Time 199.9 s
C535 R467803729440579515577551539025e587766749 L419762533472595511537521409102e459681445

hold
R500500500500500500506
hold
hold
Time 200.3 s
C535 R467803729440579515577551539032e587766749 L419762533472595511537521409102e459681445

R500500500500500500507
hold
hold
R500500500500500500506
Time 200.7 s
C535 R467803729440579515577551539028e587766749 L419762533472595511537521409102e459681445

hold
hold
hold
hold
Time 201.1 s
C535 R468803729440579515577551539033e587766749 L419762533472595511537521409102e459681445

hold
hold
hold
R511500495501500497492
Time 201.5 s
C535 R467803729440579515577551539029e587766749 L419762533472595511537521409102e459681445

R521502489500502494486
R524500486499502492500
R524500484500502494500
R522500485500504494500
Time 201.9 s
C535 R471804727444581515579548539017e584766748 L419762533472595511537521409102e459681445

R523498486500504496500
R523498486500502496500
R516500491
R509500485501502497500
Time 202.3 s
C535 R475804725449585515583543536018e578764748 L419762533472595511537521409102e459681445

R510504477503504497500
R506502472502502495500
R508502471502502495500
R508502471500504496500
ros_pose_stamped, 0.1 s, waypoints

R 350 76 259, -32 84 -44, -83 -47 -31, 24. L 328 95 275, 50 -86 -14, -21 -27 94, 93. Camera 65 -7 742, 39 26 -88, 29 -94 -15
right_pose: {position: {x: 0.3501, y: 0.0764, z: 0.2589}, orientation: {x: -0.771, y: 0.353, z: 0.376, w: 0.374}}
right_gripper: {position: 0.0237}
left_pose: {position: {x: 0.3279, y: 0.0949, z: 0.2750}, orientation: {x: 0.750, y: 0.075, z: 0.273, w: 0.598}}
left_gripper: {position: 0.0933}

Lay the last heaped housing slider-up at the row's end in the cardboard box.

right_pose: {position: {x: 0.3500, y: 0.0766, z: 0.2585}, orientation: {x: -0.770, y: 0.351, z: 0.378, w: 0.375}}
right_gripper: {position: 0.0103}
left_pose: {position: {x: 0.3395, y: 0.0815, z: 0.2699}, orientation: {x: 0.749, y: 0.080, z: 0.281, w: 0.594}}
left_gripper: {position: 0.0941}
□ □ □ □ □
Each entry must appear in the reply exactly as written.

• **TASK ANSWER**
Time 199.9 s
C535 R467803729440579515577551539025e587766749 L419762533472595511537521409102e459681445

hold
R500500500500500500506
hold
hold
Time 200.3 s
C535 R467803729440579515577551539032e587766749 L419762533472595511537521409102e459681445

R500500500500500500507
hold
hold
R500500500500500500506
Time 200.7 s
C535 R467803729440579515577551539028e587766749 L419762533472595511537521409102e459681445

hold
hold
hold
hold
Time 201.1 s
C535 R468803729440579515577551539033e587766749 L419762533472595511537521409102e459681445

hold
hold
hold
R511500495501500497492
Time 201.5 s
C535 R467803729440579515577551539029e587766749 L419762533472595511537521409102e459681445

R521502489500502494486
R524500486499502492500
R524500484500502494500
R522500485500504494500
Time 201.9 s
C535 R471804727444581515579548539017e584766748 L419762533472595511537521409102e459681445

R523498486500504496500
R523498486500502496500
R516500491
R509500485501502497500
Time 202.3 s
C535 R475804725449585515583543536018e578764748 L419762533472595511537521409102e459681445

R510504477503504497500
R506502472502502495500
R508502471502502495500
R508502471500504496500
ros_pose_stamped, 0.1 s, waypoints

R 350 76 259, -32 84 -44, -83 -47 -31, 24. L 328 95 275, 50 -86 -14, -21 -27 94, 93. Camera 65 -7 742, 39 26 -88, 29 -94 -15
right_pose: {position: {x: 0.3501, y: 0.0764, z: 0.2589}, orientation: {x: -0.771, y: 0.353, z: 0.376, w: 0.374}}
right_gripper: {position: 0.0237}
left_pose: {position: {x: 0.3279, y: 0.0949, z: 0.2750}, orientation: {x: 0.750, y: 0.075, z: 0.273, w: 0.598}}
left_gripper: {position: 0.0933}

Lay the last heaped housing slider-up at the row's end in the cardboard box.

right_pose: {position: {x: 0.3500, y: 0.0766, z: 0.2585}, orientation: {x: -0.770, y: 0.351, z: 0.378, w: 0.375}}
right_gripper: {position: 0.0103}
left_pose: {position: {x: 0.3395, y: 0.0815, z: 0.2699}, orientation: {x: 0.749, y: 0.080, z: 0.281, w: 0.594}}
left_gripper: {position: 0.0941}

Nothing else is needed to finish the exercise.